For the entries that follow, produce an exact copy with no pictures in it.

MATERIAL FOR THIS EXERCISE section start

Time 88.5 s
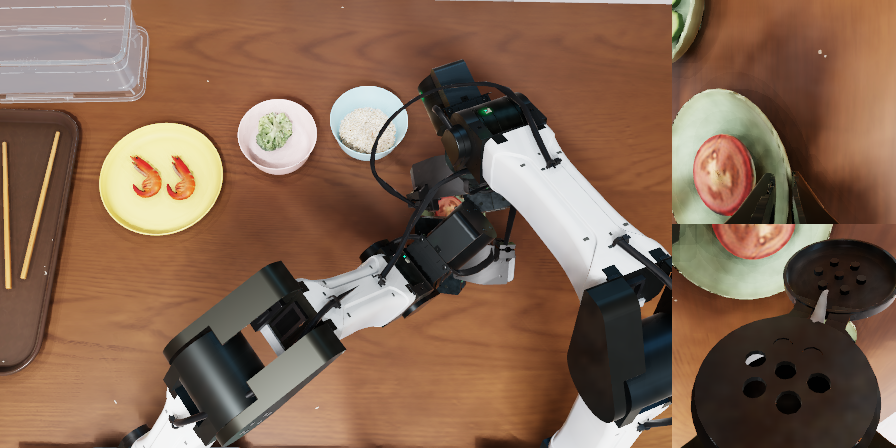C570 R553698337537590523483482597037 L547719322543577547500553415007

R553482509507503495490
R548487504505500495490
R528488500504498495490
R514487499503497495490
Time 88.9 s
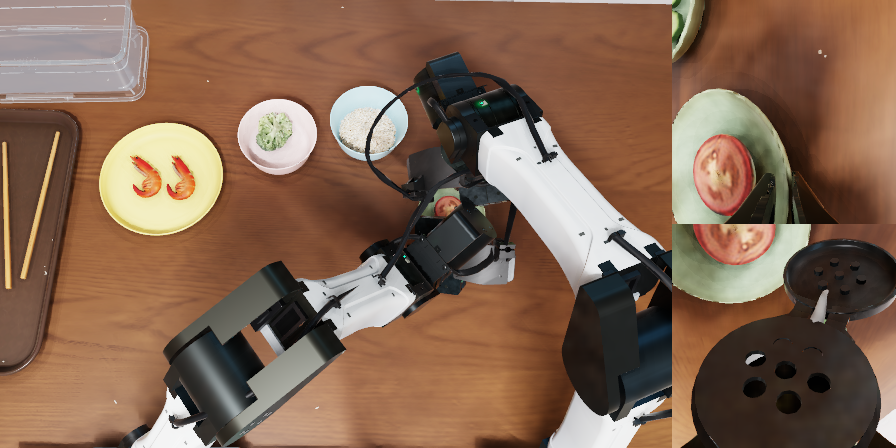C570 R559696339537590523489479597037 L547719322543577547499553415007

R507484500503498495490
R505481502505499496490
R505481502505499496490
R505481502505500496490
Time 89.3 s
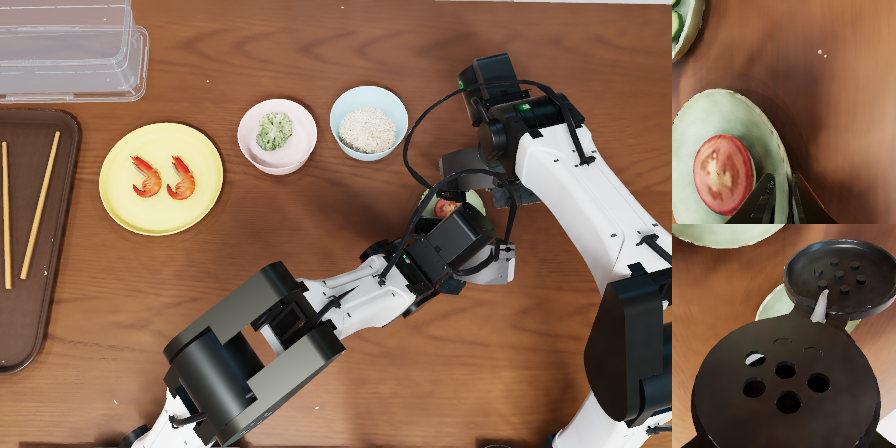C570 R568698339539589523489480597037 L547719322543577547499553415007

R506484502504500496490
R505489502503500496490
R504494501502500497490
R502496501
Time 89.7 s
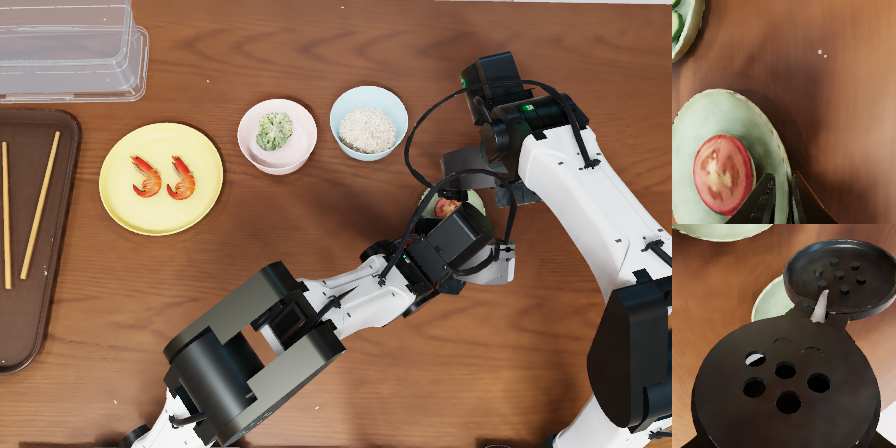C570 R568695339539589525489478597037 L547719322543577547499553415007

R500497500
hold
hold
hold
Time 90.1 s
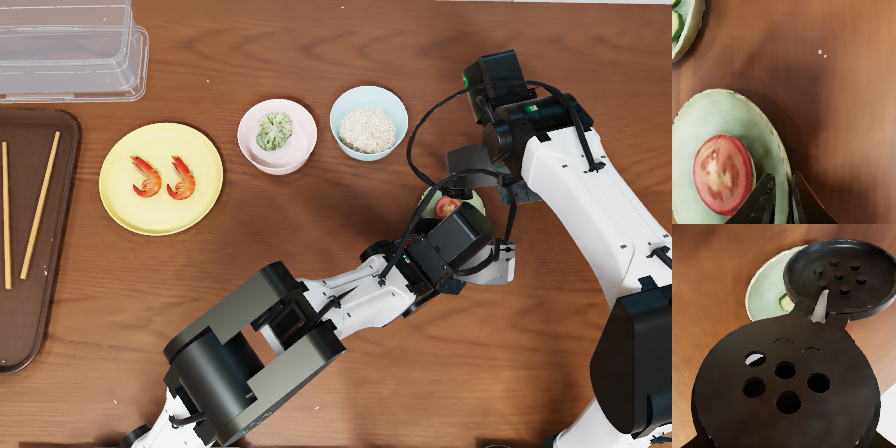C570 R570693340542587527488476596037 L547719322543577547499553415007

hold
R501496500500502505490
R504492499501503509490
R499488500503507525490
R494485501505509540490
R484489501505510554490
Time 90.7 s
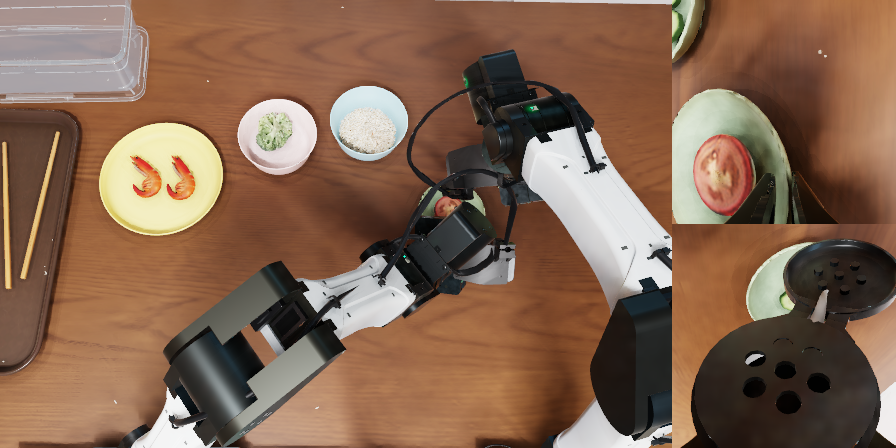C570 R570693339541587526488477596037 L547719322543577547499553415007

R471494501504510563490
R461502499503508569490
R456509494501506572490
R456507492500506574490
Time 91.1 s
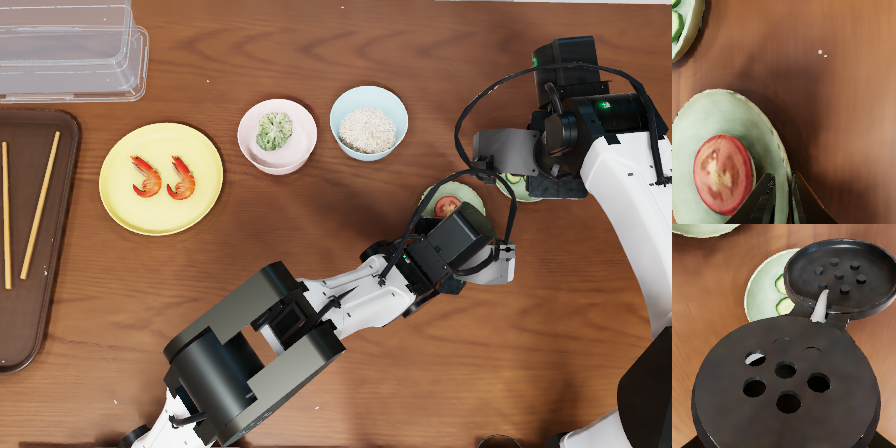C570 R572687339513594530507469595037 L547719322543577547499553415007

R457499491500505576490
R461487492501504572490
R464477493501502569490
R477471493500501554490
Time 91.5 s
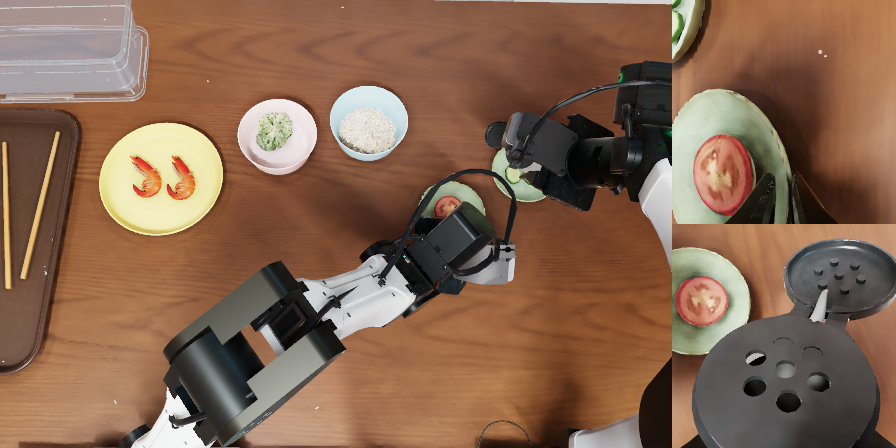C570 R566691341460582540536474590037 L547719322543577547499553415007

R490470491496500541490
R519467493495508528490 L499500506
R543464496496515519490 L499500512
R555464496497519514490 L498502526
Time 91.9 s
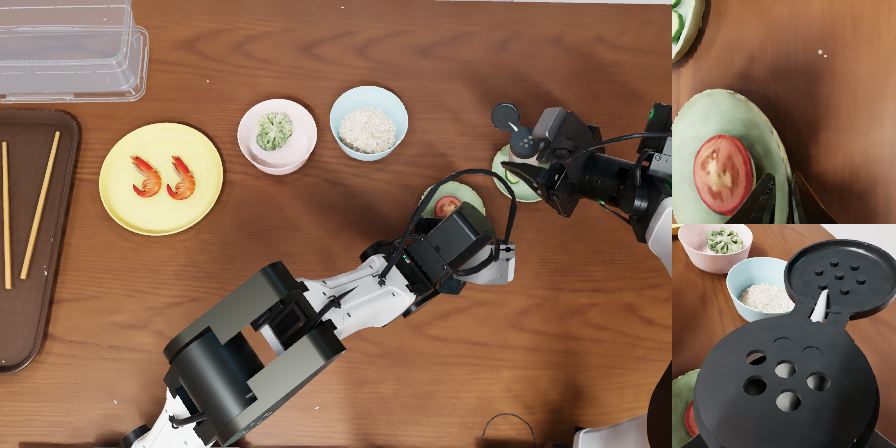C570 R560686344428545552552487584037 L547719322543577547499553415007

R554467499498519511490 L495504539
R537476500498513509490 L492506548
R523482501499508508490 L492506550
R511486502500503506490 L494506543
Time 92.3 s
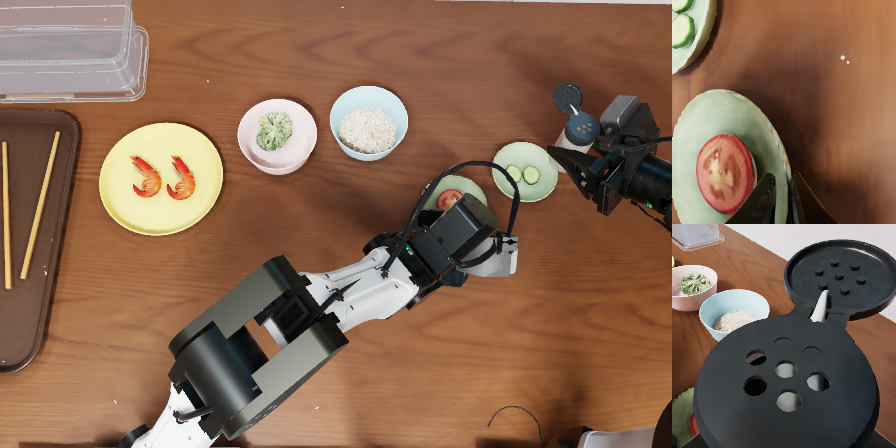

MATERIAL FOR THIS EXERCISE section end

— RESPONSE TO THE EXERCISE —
Time 88.5 s
C570 R553698337537590523483482597037 L547719322543577547500553415007

R553482509507503495490
R548487504505500495490
R528488500504498495490
R514487499503497495490
Time 88.9 s
C570 R559696339537590523489479597037 L547719322543577547499553415007

R507484500503498495490
R505481502505499496490
R505481502505499496490
R505481502505500496490
Time 89.3 s
C570 R568698339539589523489480597037 L547719322543577547499553415007

R506484502504500496490
R505489502503500496490
R504494501502500497490
R502496501
Time 89.7 s
C570 R568695339539589525489478597037 L547719322543577547499553415007

R500497500
hold
hold
hold
Time 90.1 s
C570 R570693340542587527488476596037 L547719322543577547499553415007

hold
R501496500500502505490
R504492499501503509490
R499488500503507525490
R494485501505509540490
R484489501505510554490
Time 90.7 s
C570 R570693339541587526488477596037 L547719322543577547499553415007

R471494501504510563490
R461502499503508569490
R456509494501506572490
R456507492500506574490
Time 91.1 s
C570 R572687339513594530507469595037 L547719322543577547499553415007

R457499491500505576490
R461487492501504572490
R464477493501502569490
R477471493500501554490
Time 91.5 s
C570 R566691341460582540536474590037 L547719322543577547499553415007

R490470491496500541490
R519467493495508528490 L499500506
R543464496496515519490 L499500512
R555464496497519514490 L498502526
Time 91.9 s
C570 R560686344428545552552487584037 L547719322543577547499553415007

R554467499498519511490 L495504539
R537476500498513509490 L492506548
R523482501499508508490 L492506550
R511486502500503506490 L494506543
Time 92.3 s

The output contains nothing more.